Analysis of PDE activity of BifA in vitro. (A) Western blot showing the levels of WT His-BifA, His-BifA-AAL, and His-BifA-AAAAA protein in crude extracts of E. coli cells carrying either pQE-30 with the bifA gene, the bifA-AAL mutant, or the bifA-AAAAA mutant. Crude extracts were prepared as described previously (see Materials and Methods). Equal quantities (3 μg) of total protein were separated by SDS-PAGE and detected by Western blotting with an anti-penta-His antibody. (B) Assessment of PDE activity in the crude extracts (described above) compared to control extract (prepared from E. coli carrying the pQE-30 vector only) using the substrate bis-pNPP. The graph shows the dose-response curve generated by twofold serial dilutions of crude extract incubated in the presence of bis-pNPP for 20 min. The release of p-nitrophenol was quantified at OD₄₁₀. The asterisk indicates statistical significance (P < 0.05). (C) Detection of PDE activity in crude extracts using the radiolabeled substrate, c-di-GMP. Crude extracts containing either WT BifA, BifA-AAL, and BifA-AAAAA mutant proteins in increasing concentrations (3 or 9 μg of protein per reaction) were incubated with c-di-GMP. A no-protein (NP) control lane indicates the amount of input substrate. CC3396 served as a positive control for PDE activity, converting c-di-GMP to the linear form, pGpG. (D) Purification of His-tagged BifA. His-tagged BifA was purified from crude extracts using a His-Trapp-FF NiSO₄ column.
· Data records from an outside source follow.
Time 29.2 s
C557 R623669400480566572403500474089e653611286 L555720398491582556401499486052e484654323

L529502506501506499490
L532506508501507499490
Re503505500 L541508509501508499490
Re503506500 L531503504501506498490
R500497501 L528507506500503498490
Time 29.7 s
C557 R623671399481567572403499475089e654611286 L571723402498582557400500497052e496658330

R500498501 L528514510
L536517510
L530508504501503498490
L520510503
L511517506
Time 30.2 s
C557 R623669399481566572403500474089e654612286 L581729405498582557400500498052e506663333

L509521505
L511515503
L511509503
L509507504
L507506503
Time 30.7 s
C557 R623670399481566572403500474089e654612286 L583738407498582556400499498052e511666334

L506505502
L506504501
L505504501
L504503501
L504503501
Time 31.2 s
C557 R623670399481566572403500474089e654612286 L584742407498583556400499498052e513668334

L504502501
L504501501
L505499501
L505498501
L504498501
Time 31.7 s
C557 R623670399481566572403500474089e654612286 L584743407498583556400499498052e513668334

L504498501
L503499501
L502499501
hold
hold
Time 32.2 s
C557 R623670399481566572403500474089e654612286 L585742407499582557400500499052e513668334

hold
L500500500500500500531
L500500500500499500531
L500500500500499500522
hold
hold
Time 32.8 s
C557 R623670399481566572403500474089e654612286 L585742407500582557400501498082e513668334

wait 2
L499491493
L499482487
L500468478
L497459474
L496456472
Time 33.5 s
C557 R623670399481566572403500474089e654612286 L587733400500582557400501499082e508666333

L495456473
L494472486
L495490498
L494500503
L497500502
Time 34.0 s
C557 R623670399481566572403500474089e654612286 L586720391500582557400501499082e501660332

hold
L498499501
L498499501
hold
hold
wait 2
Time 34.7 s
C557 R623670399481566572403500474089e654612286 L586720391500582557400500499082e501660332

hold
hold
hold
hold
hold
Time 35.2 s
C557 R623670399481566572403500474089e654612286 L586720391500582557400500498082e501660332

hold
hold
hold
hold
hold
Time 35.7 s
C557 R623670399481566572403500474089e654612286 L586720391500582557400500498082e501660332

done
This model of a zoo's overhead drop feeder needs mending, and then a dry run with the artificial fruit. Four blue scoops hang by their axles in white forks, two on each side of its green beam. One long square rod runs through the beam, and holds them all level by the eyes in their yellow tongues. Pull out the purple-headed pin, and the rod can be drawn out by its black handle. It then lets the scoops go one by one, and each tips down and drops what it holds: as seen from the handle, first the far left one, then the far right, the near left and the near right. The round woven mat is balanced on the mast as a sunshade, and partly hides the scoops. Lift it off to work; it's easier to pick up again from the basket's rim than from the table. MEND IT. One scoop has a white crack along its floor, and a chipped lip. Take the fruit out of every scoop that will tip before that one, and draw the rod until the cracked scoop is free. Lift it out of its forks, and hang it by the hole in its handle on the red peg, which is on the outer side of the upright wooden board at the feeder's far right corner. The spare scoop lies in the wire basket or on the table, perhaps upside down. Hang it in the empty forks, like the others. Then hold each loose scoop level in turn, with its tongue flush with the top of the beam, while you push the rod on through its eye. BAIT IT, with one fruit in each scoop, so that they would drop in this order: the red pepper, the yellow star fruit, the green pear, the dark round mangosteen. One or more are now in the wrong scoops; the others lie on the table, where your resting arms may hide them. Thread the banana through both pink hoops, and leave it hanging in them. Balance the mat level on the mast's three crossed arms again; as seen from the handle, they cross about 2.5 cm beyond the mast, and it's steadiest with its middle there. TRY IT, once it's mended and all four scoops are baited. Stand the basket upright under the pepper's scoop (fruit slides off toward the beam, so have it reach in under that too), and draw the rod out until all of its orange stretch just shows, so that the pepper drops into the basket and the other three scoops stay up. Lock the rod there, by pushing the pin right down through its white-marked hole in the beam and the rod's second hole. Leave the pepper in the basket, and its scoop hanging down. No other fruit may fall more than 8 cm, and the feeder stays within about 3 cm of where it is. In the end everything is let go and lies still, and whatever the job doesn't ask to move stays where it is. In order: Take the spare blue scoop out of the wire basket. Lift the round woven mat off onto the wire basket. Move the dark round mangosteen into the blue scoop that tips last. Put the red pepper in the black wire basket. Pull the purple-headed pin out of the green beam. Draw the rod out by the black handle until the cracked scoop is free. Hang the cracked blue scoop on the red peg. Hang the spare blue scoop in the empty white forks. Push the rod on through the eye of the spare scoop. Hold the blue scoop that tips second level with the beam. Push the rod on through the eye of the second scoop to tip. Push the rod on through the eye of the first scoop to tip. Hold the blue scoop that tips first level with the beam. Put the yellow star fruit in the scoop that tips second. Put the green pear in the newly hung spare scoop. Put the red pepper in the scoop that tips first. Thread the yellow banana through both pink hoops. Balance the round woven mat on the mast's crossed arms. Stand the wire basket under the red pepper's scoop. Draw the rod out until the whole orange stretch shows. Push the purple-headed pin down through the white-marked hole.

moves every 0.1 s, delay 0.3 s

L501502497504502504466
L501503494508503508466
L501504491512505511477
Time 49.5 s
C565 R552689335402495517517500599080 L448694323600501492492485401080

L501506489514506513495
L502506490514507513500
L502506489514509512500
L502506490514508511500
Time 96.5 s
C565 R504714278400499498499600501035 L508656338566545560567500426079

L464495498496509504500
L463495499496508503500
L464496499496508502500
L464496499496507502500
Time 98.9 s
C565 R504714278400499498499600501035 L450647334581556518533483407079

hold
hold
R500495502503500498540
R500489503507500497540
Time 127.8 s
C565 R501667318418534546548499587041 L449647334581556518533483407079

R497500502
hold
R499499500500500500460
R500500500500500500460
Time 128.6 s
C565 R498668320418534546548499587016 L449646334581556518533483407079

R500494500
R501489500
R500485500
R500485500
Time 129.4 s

The purity of BifA was evaluated by SDS-PAGE separation and Coomassie blue staining (lane 3) compared to crude extract (CE). The sizes of markers (M) in lane 1 are indicated in kilodaltons. (E) PDE activity of purified His-BifA. The graph shows a dose-response curve generated by twofold serial dilutions of BifA assayed as described in panel B.

FIG. 6.

The bifA gene influences c-di-GMP levels in vivo. (A) Autoradiographs of representative two-dimensional TLC plates used to separate [³²P]orthophosphate-labeled, acid-extracted whole-cell extracts prepared from both the WT and the ΔbifA mutant. The circle indicates the position of c-di-GMP. (B) Quantification of c-di-GMP levels. Autoradiographs were analyzed using the Storm 860 and ImageQuant software (v5.1). The percentage of label incorporated into c-di-GMP was normalized to total ³²P labeling and expressed as the percentage of c-di-GMP. The asterisk indicates statistical significance (P < 0.02).

FIG. 7.

Genetic interactions between bifA and sadB in relation to biofilm formation, EPS production, and swarming. (A) Quantification of CV-stained biofilm formed by the WT, the ΔbifA mutant, the sadB mutant, and the ΔbifA sadB double mutant. Cells were grown for 8 h prior to CV staining. (B) CR binding by the indicated strains. Plates were incubated for 24 h at 37°C, followed by 48 h at room temperature. (C) Diameter (in millimeters) of swarm zones plotted for each of the indicated strains. Swarm plates were incubated for 16 h at 37°C. (D) Swim reversal frequencies of the indicated strains under high-viscosity (15% Ficoll) conditions are plotted. Approximately 135 total cells were counted per strain to determine the reversal frequency, expressed as the number of reversals per cell. The asterisks indicate statistical significance (P < 0.0005).